Classic triad of weakness, areflexia and elevated CSF protein without pleocytosis.[3]
Features Required for Diagnosis:[4]
- Progressive motor weakness of more than one limb
- Areflexia/ hyporeflexia.
Features Supportive of the Diagnosis:
Clinical
- Progression of weakness: 90% nadir by 4 weeks.
- Relative symmetry.
- Sensory symptoms/signs
- Cranial nerve involvement.
- Autonomic dysfunction
- Absence of fever at onset.
- Recovery
Cerebrospinal fluid features
- Elevated CSF protein (more likely after the first week of symptoms)

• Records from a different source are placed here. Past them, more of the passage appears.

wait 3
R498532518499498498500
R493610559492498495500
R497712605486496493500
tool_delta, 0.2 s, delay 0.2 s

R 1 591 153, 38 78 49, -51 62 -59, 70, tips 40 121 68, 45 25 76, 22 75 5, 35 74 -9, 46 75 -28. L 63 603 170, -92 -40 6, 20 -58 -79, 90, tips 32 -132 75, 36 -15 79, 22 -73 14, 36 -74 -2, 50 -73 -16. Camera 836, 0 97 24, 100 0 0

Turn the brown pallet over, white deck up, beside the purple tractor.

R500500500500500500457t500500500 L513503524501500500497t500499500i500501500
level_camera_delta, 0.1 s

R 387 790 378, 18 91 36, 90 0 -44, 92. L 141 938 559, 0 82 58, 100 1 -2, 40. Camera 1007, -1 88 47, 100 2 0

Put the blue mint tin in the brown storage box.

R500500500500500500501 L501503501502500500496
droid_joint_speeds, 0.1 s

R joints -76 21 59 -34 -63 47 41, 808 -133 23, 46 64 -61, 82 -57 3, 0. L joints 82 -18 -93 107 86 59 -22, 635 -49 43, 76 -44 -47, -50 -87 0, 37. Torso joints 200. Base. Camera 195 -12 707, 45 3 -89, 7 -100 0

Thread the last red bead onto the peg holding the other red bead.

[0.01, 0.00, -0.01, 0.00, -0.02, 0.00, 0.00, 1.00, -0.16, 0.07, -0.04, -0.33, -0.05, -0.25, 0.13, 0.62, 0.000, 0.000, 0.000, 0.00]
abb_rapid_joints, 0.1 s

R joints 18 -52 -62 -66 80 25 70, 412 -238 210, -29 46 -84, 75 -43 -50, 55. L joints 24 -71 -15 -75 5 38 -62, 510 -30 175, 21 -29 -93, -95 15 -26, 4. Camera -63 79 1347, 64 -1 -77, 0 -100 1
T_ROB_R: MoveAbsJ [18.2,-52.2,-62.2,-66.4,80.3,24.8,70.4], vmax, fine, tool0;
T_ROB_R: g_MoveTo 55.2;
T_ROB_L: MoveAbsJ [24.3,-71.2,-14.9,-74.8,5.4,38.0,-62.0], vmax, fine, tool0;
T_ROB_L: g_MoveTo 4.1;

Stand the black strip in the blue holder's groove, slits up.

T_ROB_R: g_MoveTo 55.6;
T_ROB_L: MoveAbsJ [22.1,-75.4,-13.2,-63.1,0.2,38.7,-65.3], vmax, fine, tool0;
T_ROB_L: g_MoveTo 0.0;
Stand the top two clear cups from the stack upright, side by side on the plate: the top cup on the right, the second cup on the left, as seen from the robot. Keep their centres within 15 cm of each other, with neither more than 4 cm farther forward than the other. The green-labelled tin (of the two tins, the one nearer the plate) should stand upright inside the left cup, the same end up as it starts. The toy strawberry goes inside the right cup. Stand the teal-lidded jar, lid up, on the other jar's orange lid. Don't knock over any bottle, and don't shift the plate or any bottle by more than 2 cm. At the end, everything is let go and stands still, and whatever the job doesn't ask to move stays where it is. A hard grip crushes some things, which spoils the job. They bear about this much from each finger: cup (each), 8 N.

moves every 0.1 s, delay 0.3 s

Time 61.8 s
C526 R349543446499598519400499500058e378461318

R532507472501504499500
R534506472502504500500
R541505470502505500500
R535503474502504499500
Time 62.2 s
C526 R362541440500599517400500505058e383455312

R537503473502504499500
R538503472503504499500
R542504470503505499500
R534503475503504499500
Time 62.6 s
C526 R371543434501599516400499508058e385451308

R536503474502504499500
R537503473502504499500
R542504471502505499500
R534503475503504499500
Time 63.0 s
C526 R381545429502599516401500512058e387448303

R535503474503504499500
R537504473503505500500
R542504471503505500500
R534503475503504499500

- < 10 mononuclear leukocytes/mm3 in CSF.
Electrodiagnostic features supportive of the diagnosis.
Nerve Conduction Studies.
- 80% slowing or block.
- Distal latencies may be increased but may not be abnormal until several weeks into the illness
Features Casting Doubt on the Diagnosis:
- Marked, persistent asymmetry of weakness.
- Persistent bladder or bowel dysfunction
- CSF pleocytosis (> 50 wcc/mm3)
- A very distinct/clear sensory level
- Complete ophthalmoplegia (no eye movements, pupillary pareisis)
Subtypes:[5,6,16]
- Acute inflammatory demyelinating polyradiculoneuropathy (AIDP).
- Acute motor axonal neuropathy (AMAN).
- Acute motor-sensory axonal neuropathy (AMSAN)
- Miller Fisher syndrome: ataxia, ophthalmoplegia, areflexia.[7]
Differential Diagnosis:
- Spinal cord disease (tumour, transverse myelitis)
- Brainstem disease (infarction, tumour, demyelination)
- Neuromuscular block (myasthenia, botulism)
- Periodic paralysis (hypo, hyper or normokalaemia)
- Miscellaneous: irritable hip, discitis, abnormal illness behaviour, somatising disorders, porphyri, lead poisoning.